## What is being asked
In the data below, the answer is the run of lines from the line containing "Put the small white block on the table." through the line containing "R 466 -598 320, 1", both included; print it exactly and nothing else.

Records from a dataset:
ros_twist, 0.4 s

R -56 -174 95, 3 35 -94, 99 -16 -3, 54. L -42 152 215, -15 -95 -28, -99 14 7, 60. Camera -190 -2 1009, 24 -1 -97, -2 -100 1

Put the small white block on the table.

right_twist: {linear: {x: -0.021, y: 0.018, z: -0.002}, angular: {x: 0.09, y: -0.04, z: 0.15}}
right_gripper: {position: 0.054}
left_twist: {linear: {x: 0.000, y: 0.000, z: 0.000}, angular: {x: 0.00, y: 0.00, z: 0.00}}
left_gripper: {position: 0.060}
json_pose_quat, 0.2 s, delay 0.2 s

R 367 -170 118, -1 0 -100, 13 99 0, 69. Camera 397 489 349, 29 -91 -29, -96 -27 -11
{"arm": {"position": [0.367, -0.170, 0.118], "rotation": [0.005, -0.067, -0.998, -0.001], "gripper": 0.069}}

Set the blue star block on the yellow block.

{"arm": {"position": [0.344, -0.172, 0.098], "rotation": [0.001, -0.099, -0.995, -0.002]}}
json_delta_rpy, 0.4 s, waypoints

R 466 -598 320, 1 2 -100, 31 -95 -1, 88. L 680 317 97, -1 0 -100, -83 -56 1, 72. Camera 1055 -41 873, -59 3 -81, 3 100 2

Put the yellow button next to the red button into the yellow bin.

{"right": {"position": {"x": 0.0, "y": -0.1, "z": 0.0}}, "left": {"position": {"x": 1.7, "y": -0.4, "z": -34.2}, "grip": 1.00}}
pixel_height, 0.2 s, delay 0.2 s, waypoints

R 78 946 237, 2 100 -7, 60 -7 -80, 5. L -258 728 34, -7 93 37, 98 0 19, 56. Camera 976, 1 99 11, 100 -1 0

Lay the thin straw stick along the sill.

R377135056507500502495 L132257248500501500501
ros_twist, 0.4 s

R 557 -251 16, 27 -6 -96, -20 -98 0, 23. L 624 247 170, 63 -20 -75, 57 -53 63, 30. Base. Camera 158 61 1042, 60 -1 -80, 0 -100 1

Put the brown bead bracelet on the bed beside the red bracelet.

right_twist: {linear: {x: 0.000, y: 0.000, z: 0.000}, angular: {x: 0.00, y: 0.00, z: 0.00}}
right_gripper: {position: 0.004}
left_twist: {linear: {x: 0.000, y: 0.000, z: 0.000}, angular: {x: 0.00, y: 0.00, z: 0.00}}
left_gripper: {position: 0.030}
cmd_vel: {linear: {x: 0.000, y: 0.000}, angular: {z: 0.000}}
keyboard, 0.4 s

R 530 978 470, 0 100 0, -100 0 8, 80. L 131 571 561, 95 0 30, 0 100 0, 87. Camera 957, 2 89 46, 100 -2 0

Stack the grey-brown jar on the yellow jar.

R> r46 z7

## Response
Put the small white block on the table.

right_twist: {linear: {x: -0.021, y: 0.018, z: -0.002}, angular: {x: 0.09, y: -0.04, z: 0.15}}
right_gripper: {position: 0.054}
left_twist: {linear: {x: 0.000, y: 0.000, z: 0.000}, angular: {x: 0.00, y: 0.00, z: 0.00}}
left_gripper: {position: 0.060}
json_pose_quat, 0.2 s, delay 0.2 s

R 367 -170 118, -1 0 -100, 13 99 0, 69. Camera 397 489 349, 29 -91 -29, -96 -27 -11
{"arm": {"position": [0.367, -0.170, 0.118], "rotation": [0.005, -0.067, -0.998, -0.001], "gripper": 0.069}}

Set the blue star block on the yellow block.

{"arm": {"position": [0.344, -0.172, 0.098], "rotation": [0.001, -0.099, -0.995, -0.002]}}
json_delta_rpy, 0.4 s, waypoints

R 466 -598 320, 1 2 -100, 31 -95 -1, 88. L 680 317 97, -1 0 -100, -83 -56 1, 72. Camera 1055 -41 873, -59 3 -81, 3 100 2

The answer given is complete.